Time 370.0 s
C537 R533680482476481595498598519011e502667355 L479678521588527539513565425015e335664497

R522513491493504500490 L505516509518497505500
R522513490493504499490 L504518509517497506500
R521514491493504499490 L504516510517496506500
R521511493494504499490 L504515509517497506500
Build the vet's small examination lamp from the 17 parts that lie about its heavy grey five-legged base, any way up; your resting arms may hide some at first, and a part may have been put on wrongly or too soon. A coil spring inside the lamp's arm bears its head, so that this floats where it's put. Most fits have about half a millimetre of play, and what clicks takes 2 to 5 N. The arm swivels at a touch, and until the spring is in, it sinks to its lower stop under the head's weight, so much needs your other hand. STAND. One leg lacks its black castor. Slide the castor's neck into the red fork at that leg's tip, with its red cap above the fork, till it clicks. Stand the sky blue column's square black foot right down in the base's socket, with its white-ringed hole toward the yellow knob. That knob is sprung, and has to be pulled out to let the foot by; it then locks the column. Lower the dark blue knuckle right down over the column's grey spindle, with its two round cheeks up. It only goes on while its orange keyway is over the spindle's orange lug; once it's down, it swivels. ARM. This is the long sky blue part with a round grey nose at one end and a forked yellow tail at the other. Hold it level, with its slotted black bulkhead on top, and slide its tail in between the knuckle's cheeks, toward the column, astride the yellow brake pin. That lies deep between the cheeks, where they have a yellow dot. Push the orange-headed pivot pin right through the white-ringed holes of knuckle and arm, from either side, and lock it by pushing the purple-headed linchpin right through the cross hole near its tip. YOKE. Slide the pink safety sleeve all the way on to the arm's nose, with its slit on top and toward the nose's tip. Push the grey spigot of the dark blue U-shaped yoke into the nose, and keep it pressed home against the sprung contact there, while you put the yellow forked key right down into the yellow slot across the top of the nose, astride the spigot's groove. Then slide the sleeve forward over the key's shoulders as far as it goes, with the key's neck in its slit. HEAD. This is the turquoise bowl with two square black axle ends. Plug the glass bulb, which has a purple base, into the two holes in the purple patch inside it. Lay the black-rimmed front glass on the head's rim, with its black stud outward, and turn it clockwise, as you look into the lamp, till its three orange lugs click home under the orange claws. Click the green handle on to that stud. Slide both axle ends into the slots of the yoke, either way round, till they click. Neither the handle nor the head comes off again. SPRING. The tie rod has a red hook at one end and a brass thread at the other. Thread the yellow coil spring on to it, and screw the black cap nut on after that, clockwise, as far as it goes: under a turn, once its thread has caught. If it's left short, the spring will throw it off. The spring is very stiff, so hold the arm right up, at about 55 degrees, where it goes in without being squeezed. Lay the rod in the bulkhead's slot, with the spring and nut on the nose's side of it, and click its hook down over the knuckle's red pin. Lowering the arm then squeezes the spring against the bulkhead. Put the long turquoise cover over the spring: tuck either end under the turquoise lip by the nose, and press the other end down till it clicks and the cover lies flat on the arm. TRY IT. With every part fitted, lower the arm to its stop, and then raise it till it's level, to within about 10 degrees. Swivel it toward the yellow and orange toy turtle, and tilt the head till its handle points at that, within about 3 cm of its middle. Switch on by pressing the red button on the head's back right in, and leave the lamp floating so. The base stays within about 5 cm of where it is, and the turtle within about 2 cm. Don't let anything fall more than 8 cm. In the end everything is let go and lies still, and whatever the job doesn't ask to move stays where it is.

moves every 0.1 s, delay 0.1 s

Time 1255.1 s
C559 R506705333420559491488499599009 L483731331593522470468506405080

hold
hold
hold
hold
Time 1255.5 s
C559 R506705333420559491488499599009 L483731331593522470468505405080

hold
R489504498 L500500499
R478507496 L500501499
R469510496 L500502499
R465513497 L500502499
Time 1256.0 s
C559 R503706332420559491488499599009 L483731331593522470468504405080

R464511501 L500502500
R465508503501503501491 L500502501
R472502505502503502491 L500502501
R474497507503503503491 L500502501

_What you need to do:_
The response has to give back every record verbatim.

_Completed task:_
Time 370.0 s
C537 R533680482476481595498598519011e502667355 L479678521588527539513565425015e335664497

R522513491493504500490 L505516509518497505500
R522513490493504499490 L504518509517497506500
R521514491493504499490 L504516510517496506500
R521511493494504499490 L504515509517497506500
Build the vet's small examination lamp from the 17 parts that lie about its heavy grey five-legged base, any way up; your resting arms may hide some at first, and a part may have been put on wrongly or too soon. A coil spring inside the lamp's arm bears its head, so that this floats where it's put. Most fits have about half a millimetre of play, and what clicks takes 2 to 5 N. The arm swivels at a touch, and until the spring is in, it sinks to its lower stop under the head's weight, so much needs your other hand. STAND. One leg lacks its black castor. Slide the castor's neck into the red fork at that leg's tip, with its red cap above the fork, till it clicks. Stand the sky blue column's square black foot right down in the base's socket, with its white-ringed hole toward the yellow knob. That knob is sprung, and has to be pulled out to let the foot by; it then locks the column. Lower the dark blue knuckle right down over the column's grey spindle, with its two round cheeks up. It only goes on while its orange keyway is over the spindle's orange lug; once it's down, it swivels. ARM. This is the long sky blue part with a round grey nose at one end and a forked yellow tail at the other. Hold it level, with its slotted black bulkhead on top, and slide its tail in between the knuckle's cheeks, toward the column, astride the yellow brake pin. That lies deep between the cheeks, where they have a yellow dot. Push the orange-headed pivot pin right through the white-ringed holes of knuckle and arm, from either side, and lock it by pushing the purple-headed linchpin right through the cross hole near its tip. YOKE. Slide the pink safety sleeve all the way on to the arm's nose, with its slit on top and toward the nose's tip. Push the grey spigot of the dark blue U-shaped yoke into the nose, and keep it pressed home against the sprung contact there, while you put the yellow forked key right down into the yellow slot across the top of the nose, astride the spigot's groove. Then slide the sleeve forward over the key's shoulders as far as it goes, with the key's neck in its slit. HEAD. This is the turquoise bowl with two square black axle ends. Plug the glass bulb, which has a purple base, into the two holes in the purple patch inside it. Lay the black-rimmed front glass on the head's rim, with its black stud outward, and turn it clockwise, as you look into the lamp, till its three orange lugs click home under the orange claws. Click the green handle on to that stud. Slide both axle ends into the slots of the yoke, either way round, till they click. Neither the handle nor the head comes off again. SPRING. The tie rod has a red hook at one end and a brass thread at the other. Thread the yellow coil spring on to it, and screw the black cap nut on after that, clockwise, as far as it goes: under a turn, once its thread has caught. If it's left short, the spring will throw it off. The spring is very stiff, so hold the arm right up, at about 55 degrees, where it goes in without being squeezed. Lay the rod in the bulkhead's slot, with the spring and nut on the nose's side of it, and click its hook down over the knuckle's red pin. Lowering the arm then squeezes the spring against the bulkhead. Put the long turquoise cover over the spring: tuck either end under the turquoise lip by the nose, and press the other end down till it clicks and the cover lies flat on the arm. TRY IT. With every part fitted, lower the arm to its stop, and then raise it till it's level, to within about 10 degrees. Swivel it toward the yellow and orange toy turtle, and tilt the head till its handle points at that, within about 3 cm of its middle. Switch on by pressing the red button on the head's back right in, and leave the lamp floating so. The base stays within about 5 cm of where it is, and the turtle within about 2 cm. Don't let anything fall more than 8 cm. In the end everything is let go and lies still, and whatever the job doesn't ask to move stays where it is.

moves every 0.1 s, delay 0.1 s

Time 1255.1 s
C559 R506705333420559491488499599009 L483731331593522470468506405080

hold
hold
hold
hold
Time 1255.5 s
C559 R506705333420559491488499599009 L483731331593522470468505405080

hold
R489504498 L500500499
R478507496 L500501499
R469510496 L500502499
R465513497 L500502499
Time 1256.0 s
C559 R503706332420559491488499599009 L483731331593522470468504405080

R464511501 L500502500
R465508503501503501491 L500502501
R472502505502503502491 L500502501
R474497507503503503491 L500502501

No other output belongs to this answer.